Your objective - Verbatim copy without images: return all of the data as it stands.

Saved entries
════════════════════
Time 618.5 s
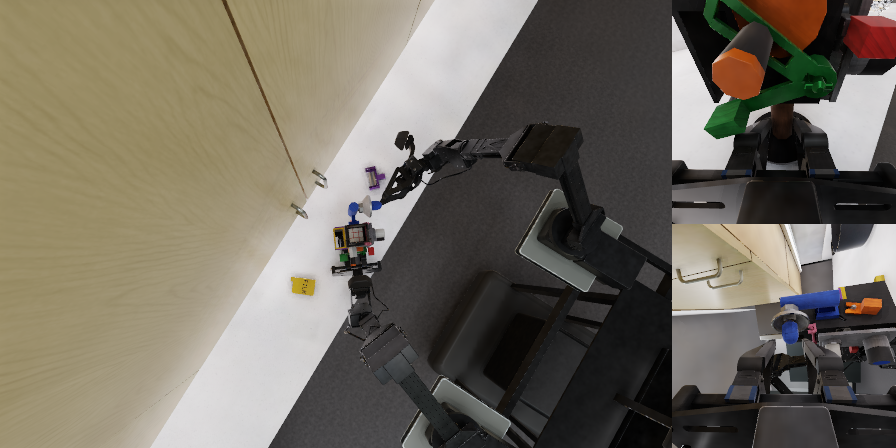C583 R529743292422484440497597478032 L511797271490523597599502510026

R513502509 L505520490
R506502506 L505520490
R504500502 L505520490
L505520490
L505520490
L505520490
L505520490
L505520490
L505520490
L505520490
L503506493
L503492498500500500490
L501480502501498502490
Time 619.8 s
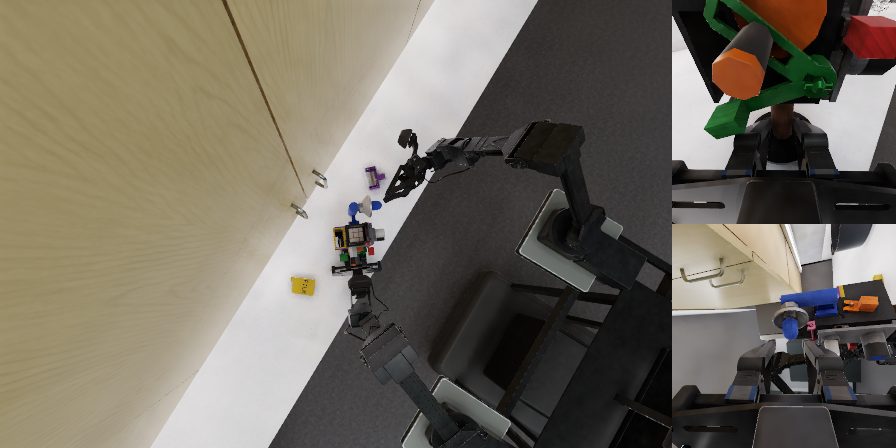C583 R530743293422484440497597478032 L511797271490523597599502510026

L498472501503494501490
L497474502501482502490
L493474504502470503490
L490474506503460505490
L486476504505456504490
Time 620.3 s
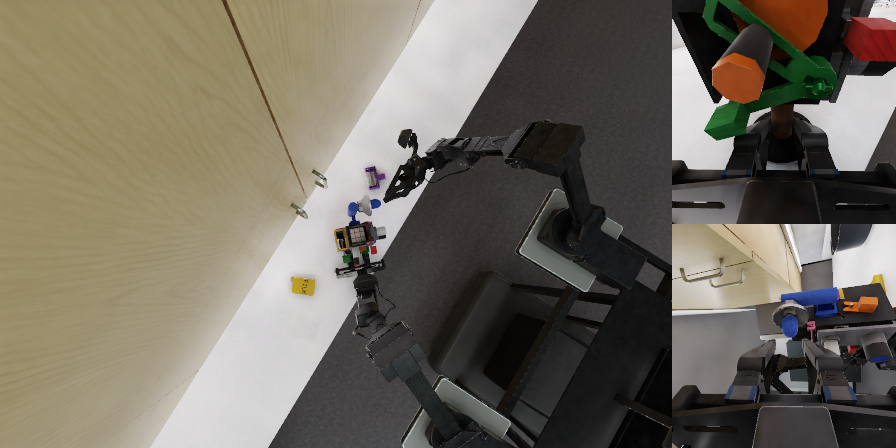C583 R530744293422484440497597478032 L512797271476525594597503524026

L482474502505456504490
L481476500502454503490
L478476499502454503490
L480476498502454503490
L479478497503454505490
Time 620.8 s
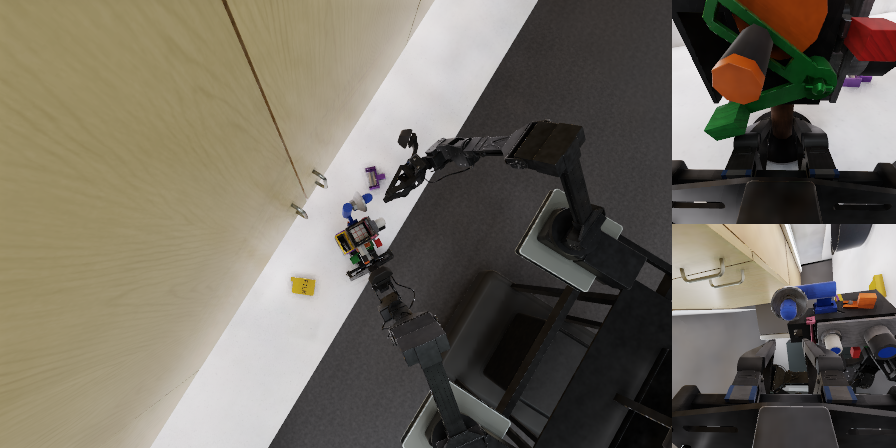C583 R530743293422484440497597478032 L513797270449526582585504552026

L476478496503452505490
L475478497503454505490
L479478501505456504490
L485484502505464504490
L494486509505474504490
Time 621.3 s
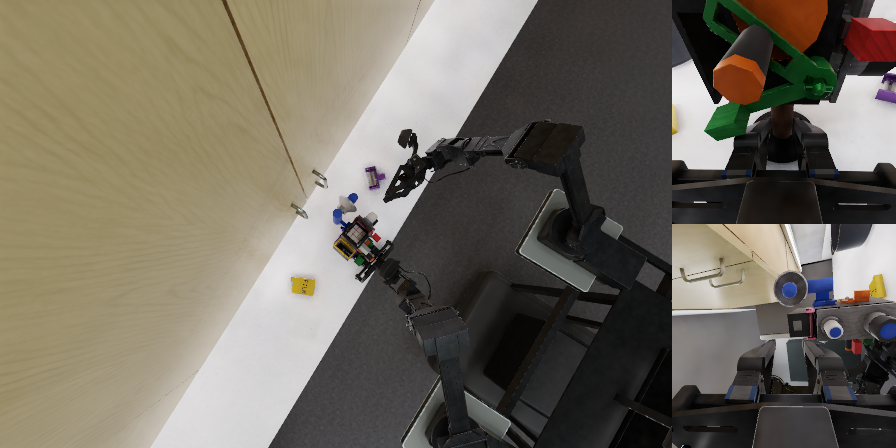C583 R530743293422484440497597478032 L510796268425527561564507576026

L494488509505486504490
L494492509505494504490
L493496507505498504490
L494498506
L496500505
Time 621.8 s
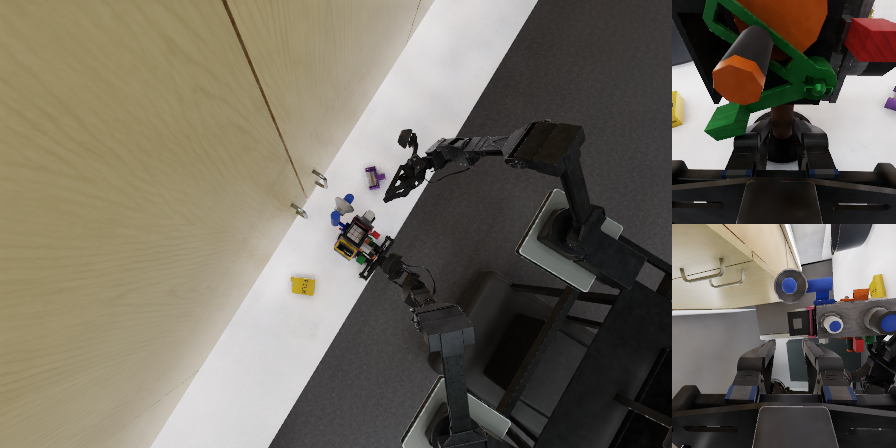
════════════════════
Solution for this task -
Time 618.5 s
C583 R529743292422484440497597478032 L511797271490523597599502510026

R513502509 L505520490
R506502506 L505520490
R504500502 L505520490
L505520490
L505520490
L505520490
L505520490
L505520490
L505520490
L505520490
L503506493
L503492498500500500490
L501480502501498502490
Time 619.8 s
C583 R530743293422484440497597478032 L511797271490523597599502510026

L498472501503494501490
L497474502501482502490
L493474504502470503490
L490474506503460505490
L486476504505456504490
Time 620.3 s
C583 R530744293422484440497597478032 L512797271476525594597503524026

L482474502505456504490
L481476500502454503490
L478476499502454503490
L480476498502454503490
L479478497503454505490
Time 620.8 s
C583 R530743293422484440497597478032 L513797270449526582585504552026

L476478496503452505490
L475478497503454505490
L479478501505456504490
L485484502505464504490
L494486509505474504490
Time 621.3 s
C583 R530743293422484440497597478032 L510796268425527561564507576026

L494488509505486504490
L494492509505494504490
L493496507505498504490
L494498506
L496500505
Time 621.8 s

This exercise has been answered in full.